For immunofluorescence detection of pERK1/2, mice were fixed by a transcardiac perfusion of 4% cold paraformaldehyde (PFA) in sodium phosphate buffer (0.1 M, pH 7.4). Brains were dissected and kept for 2 hr in PFA at 4°C before overnight incubation in sucrose 30% at 4°C and frozen at −80°C. There were 20 μm cryosections that were prepared, placed on glass slides, and incubated in a blocking buffer consisting of 0.1 M phosphate buffer pH 7.4 containing 3% of normal goat serum and 0.3% Triton X-100 for 1 hr, then with a rabbit monoclonal antibody directed against pERK1/2 (cat. number: 4370, 1/200, Cell Signaling) for 48 hr, and for 1.5 hr with an Alexa Fluor 488-conjugated goat anti-rabbit IgG (H+L) antibody (cat. number: 11008, 1/400, Life Technologies). Slides were mounted in Mowiol for fluorescence imaging. For pERK1/2 positive cells quantification, four different sections for each mouse were analyzed. For in situ hybridization analysis, the hypothalamus and brainstem were dissected using a mouse brain matrix with 1-mm section dividers (CellPoint Scientific); all tissues were fixed for 28 hr in 10% formalin before embedding in paraffin. There were 5 μm sections that were cut and in situ hybridization for Fgf15, c-fos, NeuN, and dihydrodipicolinate reductase (DapB) (cat. number: 412811, 316921, 313311, and 310043) was processed using the RNAscope and RNAscope 2.0 HD Red Detection Kit Assay (Advanced Cell Diagnostics). Double in situ hybridization was performed using RNAscope 2-Plex Assay (cat. number: 320701). Sections were counterstained with Mayer’s hematoxylin, mounted using Aquatex mounting medium (cat. number: 363123S, VWR), and observed using an Axio Imager D1 (Zeiss) microscope interfaced with AxioVision software (Zeiss). Quantification of c-fos expression was performed on sections cut at bregma −7.56 mm from three different mice. Image analysis was performed using ImageJ.

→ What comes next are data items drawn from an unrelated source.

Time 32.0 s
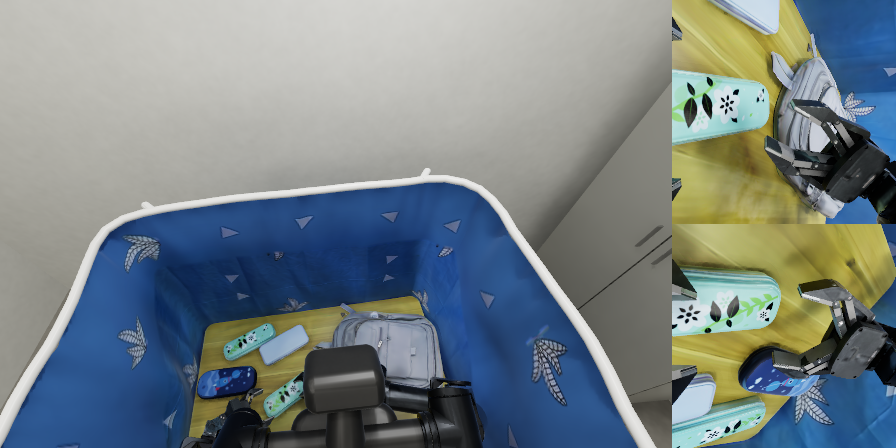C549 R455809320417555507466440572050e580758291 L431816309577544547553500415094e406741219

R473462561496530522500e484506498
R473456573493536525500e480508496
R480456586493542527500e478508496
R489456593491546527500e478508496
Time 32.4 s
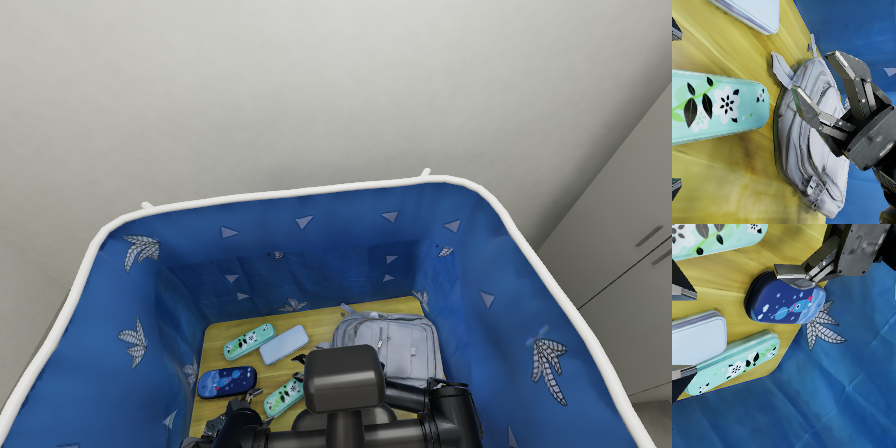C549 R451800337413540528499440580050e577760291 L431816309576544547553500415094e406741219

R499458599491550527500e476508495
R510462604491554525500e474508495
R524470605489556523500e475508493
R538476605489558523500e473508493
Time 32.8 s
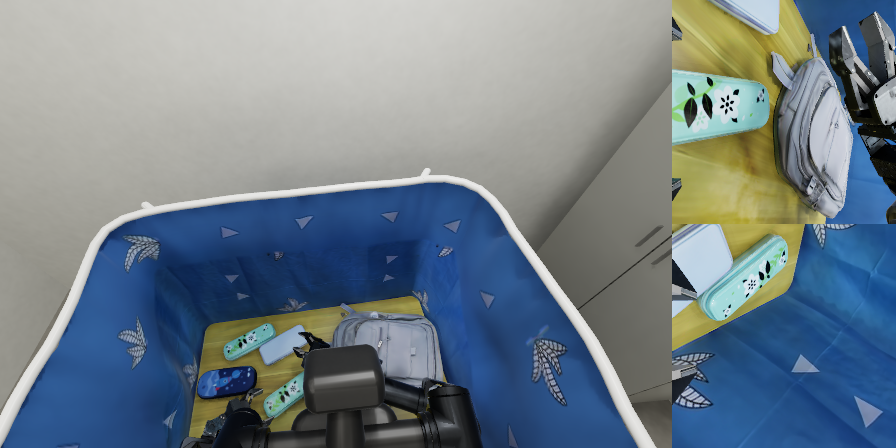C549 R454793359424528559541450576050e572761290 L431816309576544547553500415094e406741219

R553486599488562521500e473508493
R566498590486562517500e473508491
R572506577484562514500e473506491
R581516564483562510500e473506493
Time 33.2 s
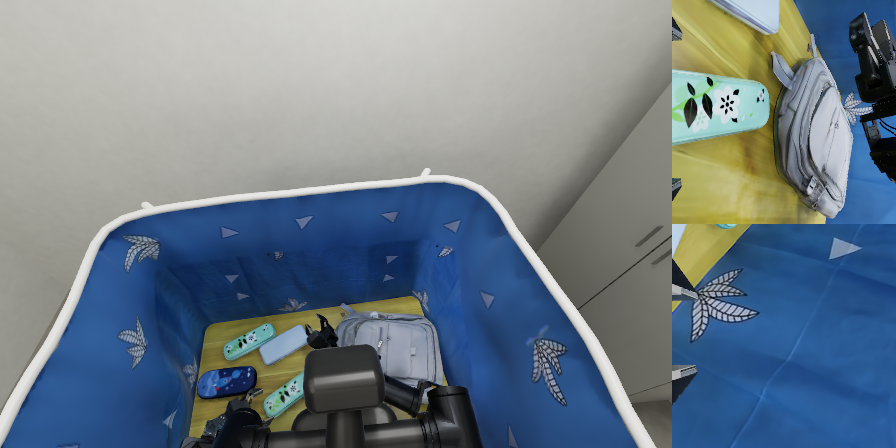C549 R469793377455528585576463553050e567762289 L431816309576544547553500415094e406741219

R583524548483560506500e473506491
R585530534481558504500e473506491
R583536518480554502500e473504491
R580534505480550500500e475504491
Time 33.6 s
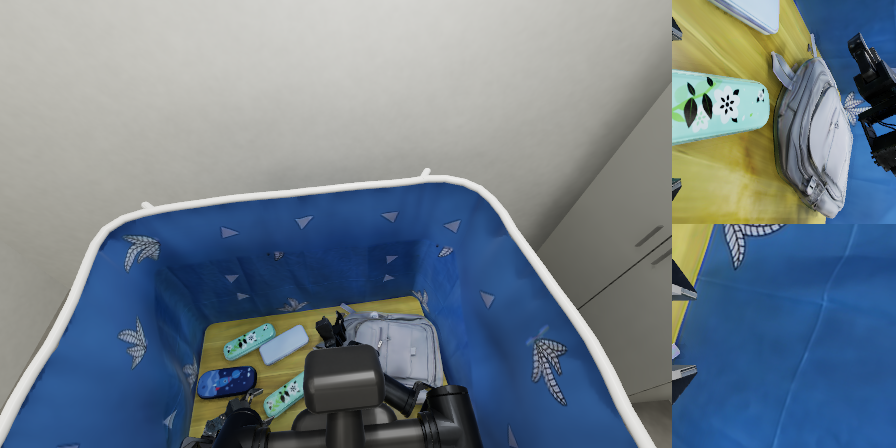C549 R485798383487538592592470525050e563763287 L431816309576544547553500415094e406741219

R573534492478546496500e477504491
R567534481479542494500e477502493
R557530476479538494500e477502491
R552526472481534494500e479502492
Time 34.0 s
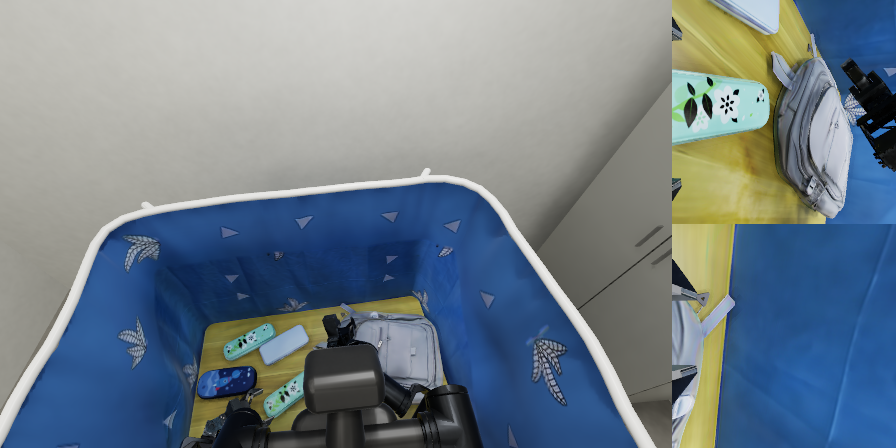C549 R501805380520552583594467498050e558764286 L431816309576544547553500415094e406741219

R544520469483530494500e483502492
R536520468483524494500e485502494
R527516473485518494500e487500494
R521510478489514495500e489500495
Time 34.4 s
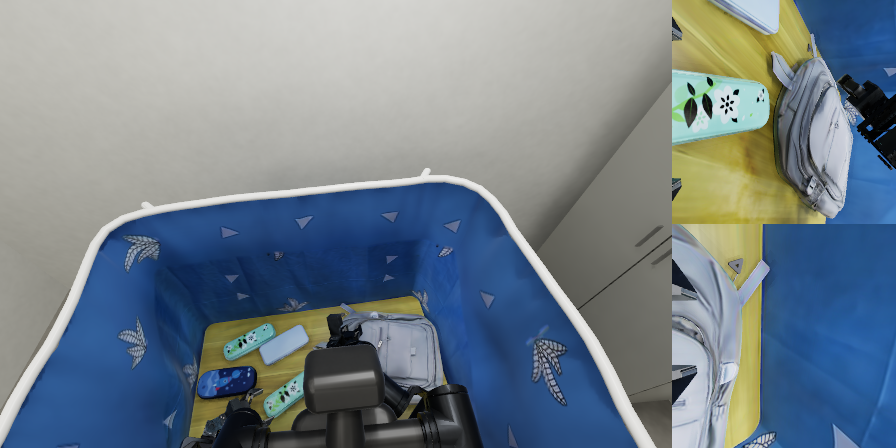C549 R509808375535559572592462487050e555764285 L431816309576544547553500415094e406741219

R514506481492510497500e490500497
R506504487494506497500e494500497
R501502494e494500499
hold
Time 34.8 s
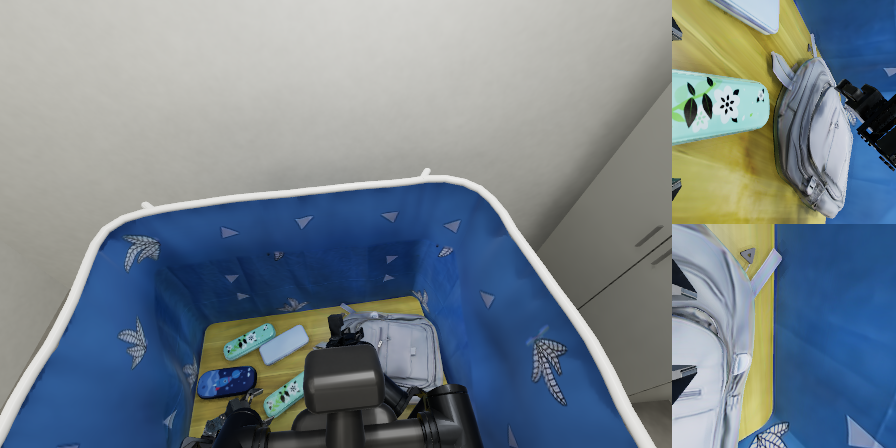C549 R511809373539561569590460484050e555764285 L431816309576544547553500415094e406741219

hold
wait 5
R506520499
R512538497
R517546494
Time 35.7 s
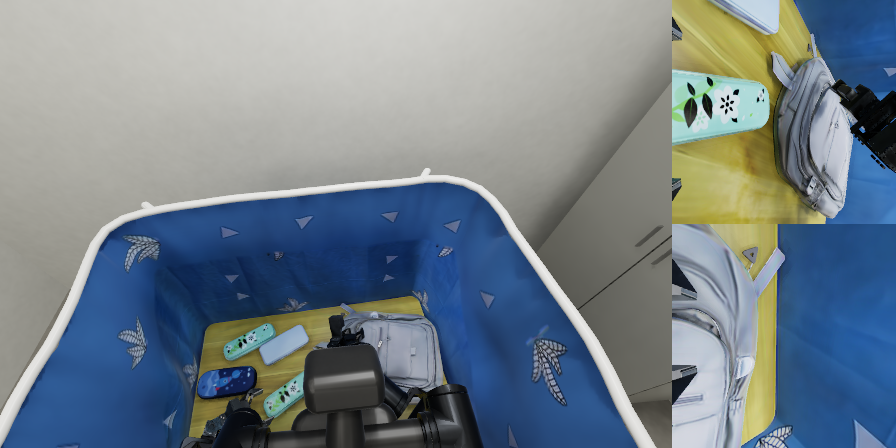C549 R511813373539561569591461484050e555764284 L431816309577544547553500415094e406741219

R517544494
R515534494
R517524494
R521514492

Autonomic Nervous System Activity Recording

The firing rates of the thoracic branch of both vagal and sympathetic nerves along the carotid artery were recorded as previously described (Magnan et al., 1999, Tarussio et al., 2014). Unipolar nerve activity was recorded continuously for 1 hr under isoflurane anesthesia (30 min during basal condition after i.c.v. aCSF/FGF19 and before i.p. 2DG and 30 min during 2DG-induced neuroglucopenia) using the LabChart 8 software (AD Instrument). Data were digitized with PowerLab 16/35 (ADInstruments). Signals were amplified 105 times and filtered using 200/1,000 Hz band pass filter. Firing rate analysis was performed using LabChart 8.

Statistical Analysis

Data are expressed as mean ± SEM. Statistical analysis were performed using GraphPad Prism 5.0c, either by a one-way Anova followed by Bonferroni post hoc test, a two-way Anova followed by Bonferroni post hoc test, or by an unpaired two-tailed Student’s t test when appropriate. p values less than 0.05 were considered significant.

Author Contributions

B.T. conceived the project. A.P., J.S., and X.B. performed the phenotyping of glucagon secretion in BXD mice. A.P., F.B., M.J., and M.I. performed the QTL and RNA-seq analysis. A.P., X.B., and D.T. performed the experiments in C57Bl6/J mice and the in situ hybridization. S.Q. produced the recombinant lentiviruses. E.G. performed epinephrine analysis. A.P. and B.T. conceived the experimental design, analyzed the data, and wrote the paper. All the authors have approved the manuscript.